Наверху, со своего места, поднялся глава сената Флакк, человек мягкий и отнюдь не знаменитый своим мужеством.
– Если бы ты был молод и здоров, Гай Марий, у тебя не было бы более горячего сторонника, чем я. Но Луций Корнелий прав – ты слишком стар. Ты перенес два удара. Мы не имеем права поручать командование в этой войне человеку, который может свалиться с ног вновь, именно тогда, когда в нем будет наибольшая необходимость. Нам не известны причины болезни, Гай Марий, но мы знаем, что если человек перенес хотя бы один удар, с ним обязательно случится повторный. У тебя это было, и у тебя это будет вновь! Нет, отцы сената, как ваш глава я заявляю, что мы не можем даже рассматривать кандидатуру Гая Мария. Мое второе замечание состоит в том, что командование должно быть поручено нашему старшему консулу Луцию Корнелию.
– Фортуне угоден именно я, – упрямо возразил Марий.
– Гай Марий, отнесись к предложению принцепса сената с должным пониманием, – спокойно сказал Сулла. – Ни у кого из нас, в том числе и у меня, нет таких талантов. Но факты есть факты. Сенат не может рисковать, вверяя командование семидесятилетнему старцу, перенесшему два удара.
Марий сел с перекошенным ртом, обхватив руками колени; по его виду было ясно, что он не согласен с мнением сената.
– Луций Корнелий, ты примешь командование? – спросил Квинт Лутаций Катул Цезарь.
– Только если собрание вручит мне его подавляющим большинством голосов, Квинт Лутаций. Не иначе.
– Тогда давайте разделимся, – предложил глава сената Флакк.
Только три члена сената были против, когда сенаторы всей толпой перешли с их импровизированных мест: Гай Марий, Луций Корнелий Цинна и Публий Сульпиций Руф, трибун плебса.

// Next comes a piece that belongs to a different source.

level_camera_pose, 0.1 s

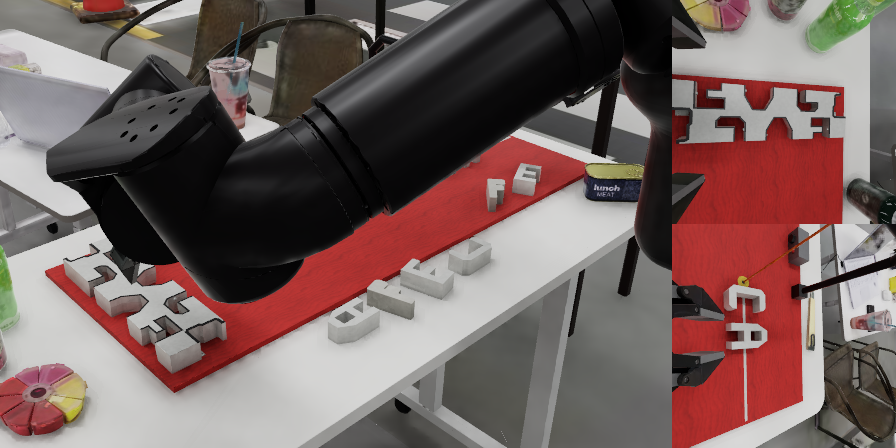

– Я не верю этому, – пробормотал цензор Красс, обращаясь к своему соседу Луцию Цезарю. – Сульпиций?
– Он ведет себя очень своеобразно с того самого момента, как пришло известие о резне, – ответил Луций Цезарь. – Что говорить – ведь ты видел, как он взвился, когда услышал, что Митридат не делает различия между римлянами и италиками. Я представляю себе, как он сейчас сожалеет, что сам был одним из тех, кто никогда не хотел предоставлять избирательные права италикам.
– Почему же это побудило его поддержать Гая Мария?
– Не знаю, Публий Лициний, – пожал плечами Луций Цезарь. – Я действительно не знаю этого.
Сульпиций оказался вместе с Марием и Цинной, потому что они выступили против сената – и только поэтому. Когда Сульпиций узнал о том, что произошло в Смирне, он испытал глубокое потрясение и уже не мог жить без чувства боли, вины, а также агонизирующего смятения разума, в которое его вверг только один небольшой факт – иноземный царь не делает различий между людьми Рима и Италии. А если он смешивает в одну кучу италиков и римлян, значит и в глазах остального мира между ними нет различий.
Когда разразилась война против Италии, Сульпиций как страстный патриот и консерватор, отдался римскому делу всем своим сердцем. Он был квестором в год смерти Друза и всего себя посвятил резко возросшим обязанностям. Именно благодаря его усилиям множество италиков погибли. Именно с его ведома жители Аскула пострадали намного ужаснее, чем того заслуживали. Тысячи италийских мальчиков, которые прошли во время триумфа Помпея Страбона по улицам Рима, были изгнаны из города без еды, одежды и денег, чтобы выжить или умереть в зависимости от силы воли, которая таилась в их незрелых телах. Но кого в Риме взволновало это ужасное наказание, которому подверглись люди, фактически бывшие сородичами? И чем Рим на самом деле отличался от понтийского царя? Его позиция, по крайней мере, была недвусмысленной! Он хотя бы не прикрывался праведностью и превосходством. Впрочем, как и Помпей Страбон. Именно сенат увиливал от прямого ответа.